It required eight days of frenzied communication with his headquarters before Dallman finally was able to complete negotiations with the natives. Before the last conference started he asked to confer with the navy men and scratcher crews under detention, and Fornri led him on a fast-paced march along meandering forest trails. He was fully convinced that the detention camp was buried at the center of the continent when suddenly they emerged on the seashore again. For all Dallman knew, they were a couple of kilometers and a short boat ride down the coast from where they had started.

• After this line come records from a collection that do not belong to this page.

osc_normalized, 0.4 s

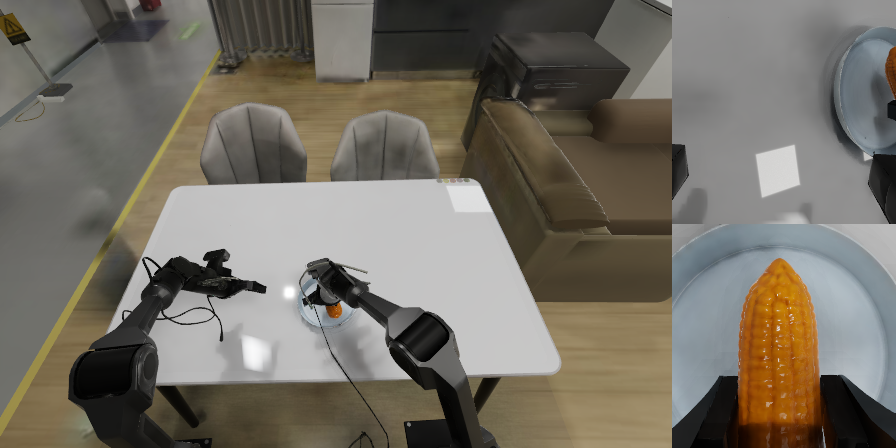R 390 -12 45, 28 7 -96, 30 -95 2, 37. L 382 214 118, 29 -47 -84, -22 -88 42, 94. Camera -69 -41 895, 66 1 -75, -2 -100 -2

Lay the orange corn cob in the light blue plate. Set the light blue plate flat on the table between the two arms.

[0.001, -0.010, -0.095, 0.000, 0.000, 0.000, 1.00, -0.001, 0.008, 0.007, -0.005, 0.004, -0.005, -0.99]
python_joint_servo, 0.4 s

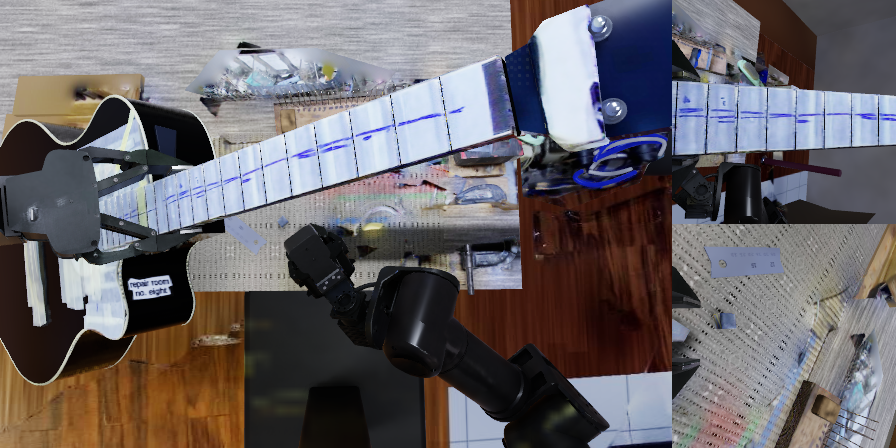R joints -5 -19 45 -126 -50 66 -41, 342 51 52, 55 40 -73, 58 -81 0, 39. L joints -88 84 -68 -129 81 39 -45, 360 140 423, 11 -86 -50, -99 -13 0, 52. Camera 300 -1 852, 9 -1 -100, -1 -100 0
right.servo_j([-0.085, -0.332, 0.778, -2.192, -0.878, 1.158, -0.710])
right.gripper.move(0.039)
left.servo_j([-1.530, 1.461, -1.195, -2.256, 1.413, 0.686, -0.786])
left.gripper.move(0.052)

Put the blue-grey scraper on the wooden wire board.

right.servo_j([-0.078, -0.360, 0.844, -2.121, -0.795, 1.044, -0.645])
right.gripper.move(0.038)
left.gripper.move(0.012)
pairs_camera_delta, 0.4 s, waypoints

“They don’t quite trust me,” he mused. “But then—why should they?”
A small village had been constructed in a sloping meadow just above the beach. He had not been close to a native village, and the dwellings startled him—the brilliantly colored, precisely shaped roofs looked like molded plastic.
But the village was deserted. Its entire population was on the beach, either cavorting or relaxing. Some prisoners were swimming, some sprawled in the sun, and some were playing games with native boys. One young native was giving juggling lessons with oddly shaped balls that had color patterns similar to the roofs of the dwellings. In the water just offshore, an older youth was teaching some prisoners to spear sea creatures. A nav jabbed with his spear; the boy cried, “No, no!” He thrust with his own spear and brought up a squirming nightmare of a meter-long sea monster. Farther offshore was a boat race between Space Navy men and native boys. The boys, more of them convulsed with laughter than paddling, were having a difficult time making the race look close. The navy men were working furiously and accomplishing very little, and all were having a hilariously good time.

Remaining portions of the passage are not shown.